Each held a piece of the red thread on his finger. As a group, we formed a web of energy, understanding that from that moment on, the energy of one would influence that of the other. It was like establishing an immediate bond. It was the creation of a family that, for the next few days, would know each other by a silent coexistence.

Elio then dictated the rules that would apply from that moment on, except for the silence, which would start on the fourth day:

  1. The silence was mandatory. Communication would take place through messages in a Book of Silence, only between participants and facilitators. Of course, the facilitators would be on hand if someone needed to talk and there would be a bench, where Maestra Juanita, our shaman, would stay for most of the day, where you could talk as well.
  2. The use of electronic devices would not be allowed. Unless it was used to write about the experience, as an alarm, or to listen to spiritual songs and mantras.
  3. The use of cell phones would not be allowed to contact other people. In case of urgency, one of the facilitators should be informed.
  4. Reading was allowed, as long as it was books of a spiritual nature. Still, it was suggested to focus on a deep understanding of ourselves. I had taken one book by Carlos Castañeda with the title “The teachings of Don Juan” from a mini library I found in the main house.
  5. Sexual abstinence was mandatory. Nobody would check, but it was ideal for maintaining the environment and for enjoying the solitude.
  6. Fasting was recommended. According to Maestra’s recommendations and the possibilities of each one.
  7. An attitude of solitude was requested. This meant not looking, greeting, smiling, or communicating in any way with another participant.
  8. It was not recommended that we look at photographs, whether of family, friends, or food.
  9. Keeping a diary was highly recommended. According to the facilitators, the experience with Ayahuasca may not be very clear. Keeping notes of the visions could help the process of further understanding.
    ————

The next day would start at 7:30 am with a Yoga class offered by Anna. Participation was not mandatory but recommended. After breakfast, there would be individual consultations with Maestra Juana. That same day, after dinner, Anna would teach a Qi gong class (like yoga), with beginner movements and a final meditation to prepare us for the first night’s sleep.

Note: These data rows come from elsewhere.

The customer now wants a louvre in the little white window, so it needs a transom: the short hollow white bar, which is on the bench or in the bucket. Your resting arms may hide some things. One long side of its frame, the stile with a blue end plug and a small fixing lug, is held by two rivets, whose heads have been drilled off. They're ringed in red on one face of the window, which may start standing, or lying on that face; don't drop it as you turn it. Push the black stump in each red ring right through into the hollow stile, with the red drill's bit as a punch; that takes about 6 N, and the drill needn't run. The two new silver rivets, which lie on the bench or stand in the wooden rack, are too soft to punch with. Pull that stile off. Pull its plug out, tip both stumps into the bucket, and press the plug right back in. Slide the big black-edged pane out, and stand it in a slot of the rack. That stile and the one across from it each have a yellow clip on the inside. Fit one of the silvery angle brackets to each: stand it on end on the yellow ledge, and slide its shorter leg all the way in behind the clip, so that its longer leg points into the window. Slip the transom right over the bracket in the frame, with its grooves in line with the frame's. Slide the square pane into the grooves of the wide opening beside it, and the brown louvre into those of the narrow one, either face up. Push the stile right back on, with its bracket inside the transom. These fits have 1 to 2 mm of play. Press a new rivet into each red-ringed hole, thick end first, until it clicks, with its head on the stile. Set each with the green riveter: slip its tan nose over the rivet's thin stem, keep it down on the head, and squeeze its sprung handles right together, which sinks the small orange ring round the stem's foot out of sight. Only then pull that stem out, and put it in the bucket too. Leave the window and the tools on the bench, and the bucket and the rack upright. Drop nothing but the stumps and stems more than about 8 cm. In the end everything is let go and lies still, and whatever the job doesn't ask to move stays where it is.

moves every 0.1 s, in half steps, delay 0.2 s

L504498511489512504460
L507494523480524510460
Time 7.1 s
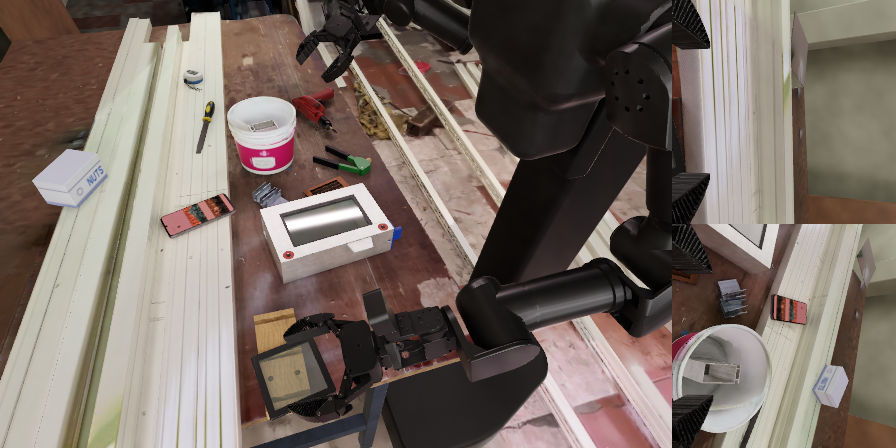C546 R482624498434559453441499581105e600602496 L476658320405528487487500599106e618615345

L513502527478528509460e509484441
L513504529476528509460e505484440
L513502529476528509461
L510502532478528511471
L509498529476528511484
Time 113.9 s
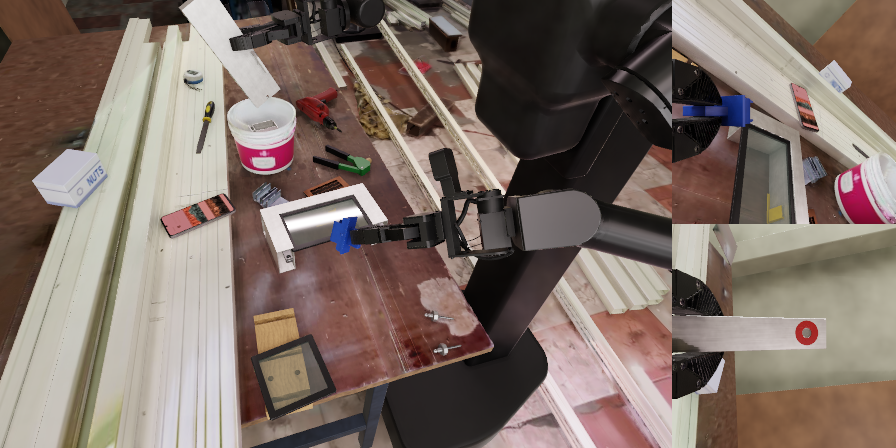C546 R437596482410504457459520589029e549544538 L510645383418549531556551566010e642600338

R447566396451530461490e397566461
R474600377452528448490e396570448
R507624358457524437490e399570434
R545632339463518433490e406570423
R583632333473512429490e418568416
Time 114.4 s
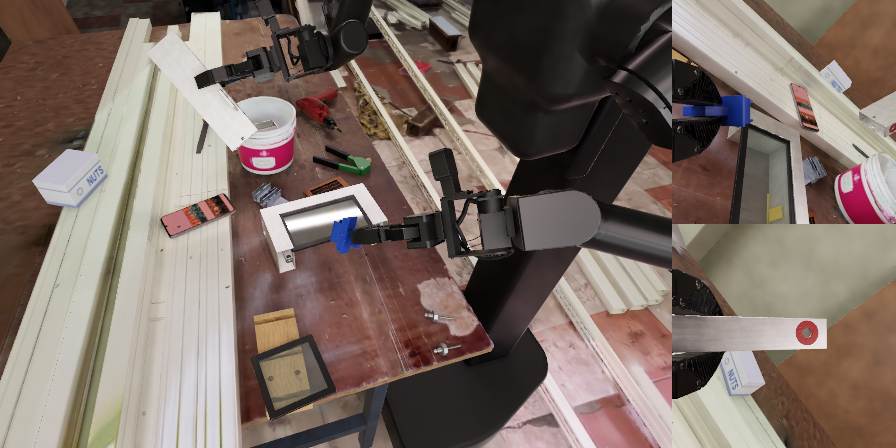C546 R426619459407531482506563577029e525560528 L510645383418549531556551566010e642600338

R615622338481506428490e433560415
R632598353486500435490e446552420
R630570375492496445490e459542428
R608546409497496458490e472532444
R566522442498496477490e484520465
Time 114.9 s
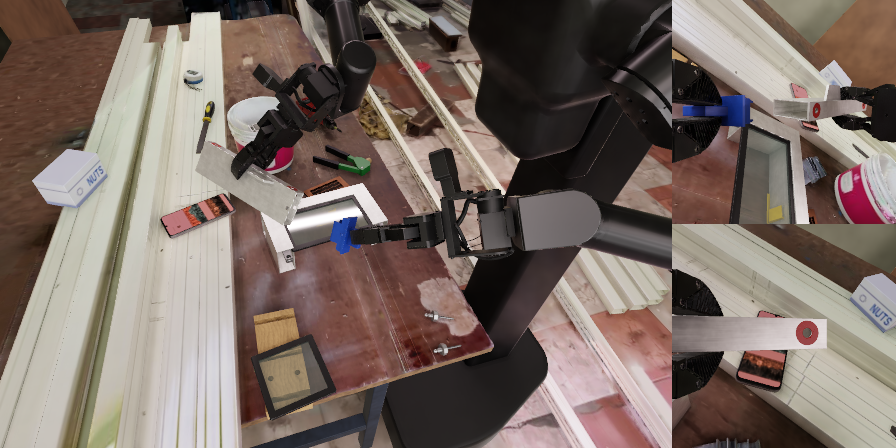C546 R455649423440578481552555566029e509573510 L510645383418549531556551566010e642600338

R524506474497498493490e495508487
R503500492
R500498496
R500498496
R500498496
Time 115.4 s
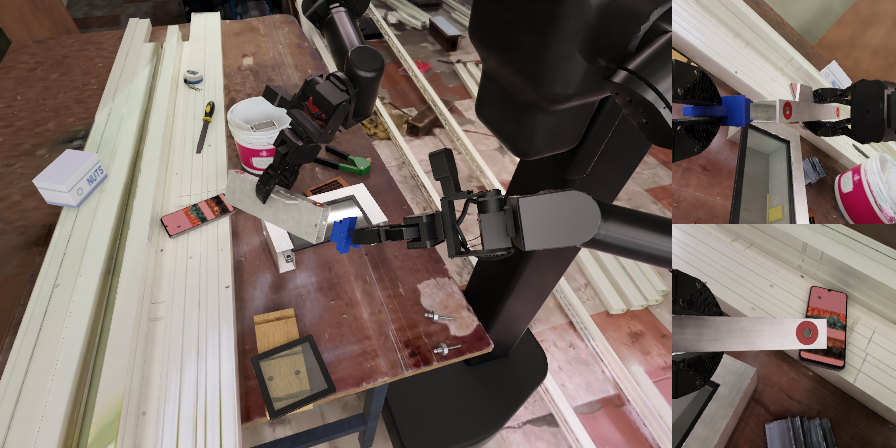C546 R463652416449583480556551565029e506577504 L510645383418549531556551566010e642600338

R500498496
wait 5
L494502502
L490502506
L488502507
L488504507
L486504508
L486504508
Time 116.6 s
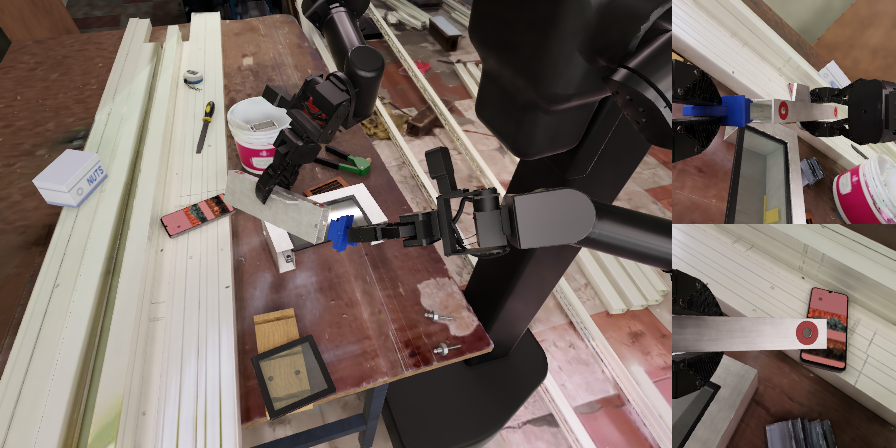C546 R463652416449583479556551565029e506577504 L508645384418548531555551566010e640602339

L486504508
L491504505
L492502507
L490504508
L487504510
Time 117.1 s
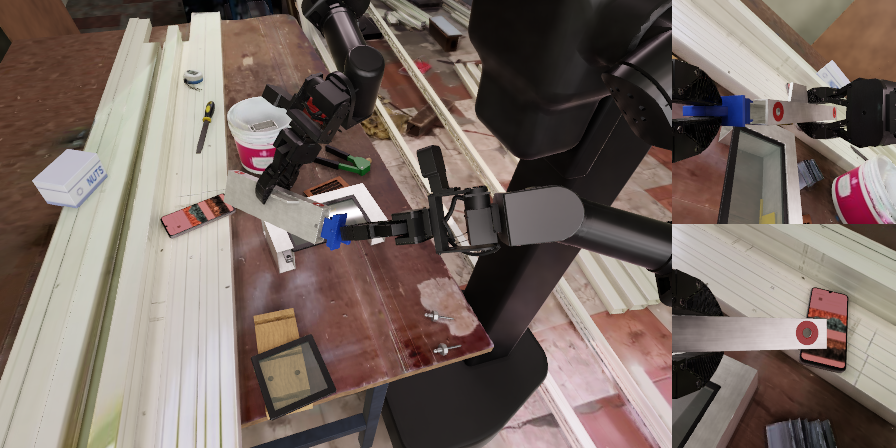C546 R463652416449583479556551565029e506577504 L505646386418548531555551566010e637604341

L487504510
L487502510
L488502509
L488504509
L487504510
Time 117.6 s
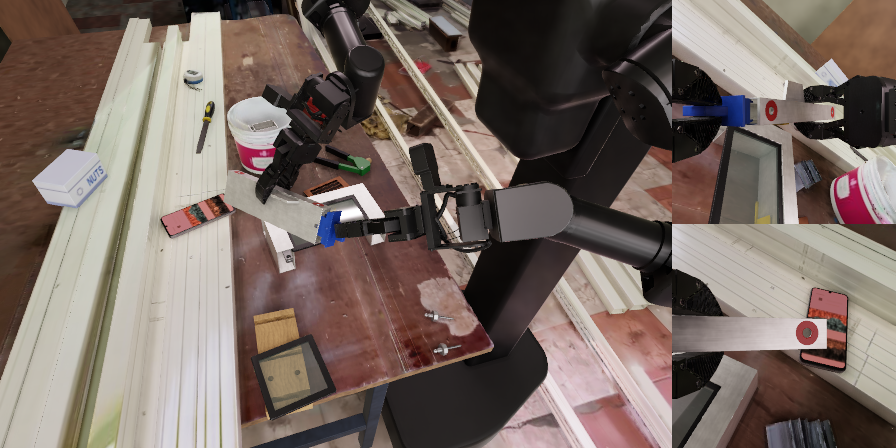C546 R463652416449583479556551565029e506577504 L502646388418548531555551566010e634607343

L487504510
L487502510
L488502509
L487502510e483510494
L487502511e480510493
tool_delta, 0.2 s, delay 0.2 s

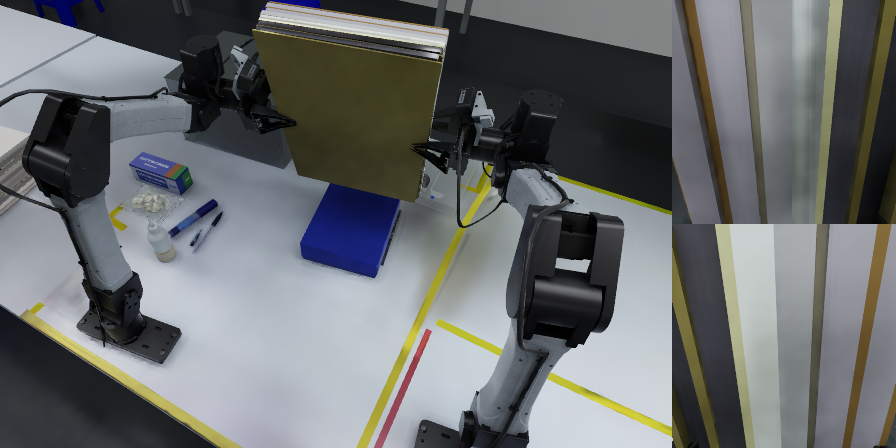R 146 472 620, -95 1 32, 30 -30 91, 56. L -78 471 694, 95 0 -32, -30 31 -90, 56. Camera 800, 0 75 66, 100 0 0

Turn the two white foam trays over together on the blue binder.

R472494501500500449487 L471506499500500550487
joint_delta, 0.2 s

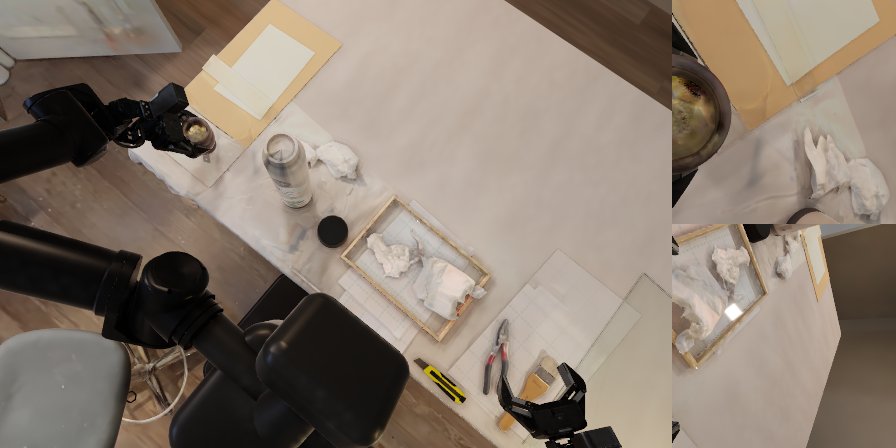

On the way to the room, the biggest moon I’ve ever seen. Yellow, beautiful, full. Its reflection in the lake water was astonishing. It seemed to answer my questions, telling me, “That’s right. Trust the process”.

I went back to the room, in the darkness of the forest, and nothing could prepare me for what I saw when I arrived at my Tambo. I had already met frogs, geckos, and spiders, but so far so good. There were cockroaches all over the second floor! They walked by my clothes and hid behind my backpack. Between panic and the realization that I would need to solve this myself, I went back downstairs, lowered the mosquito net, and slept right there. I would leave the fight with the cockroaches for the next day, when there would be natural light in the room.

I slept relatively well. It was early and the sounds of the forest helped to forget the enemies from upstairs. I woke up at three in the morning and faced the darkness for the usual trip to the bathroom. I returned and woke up in time for Yoga class.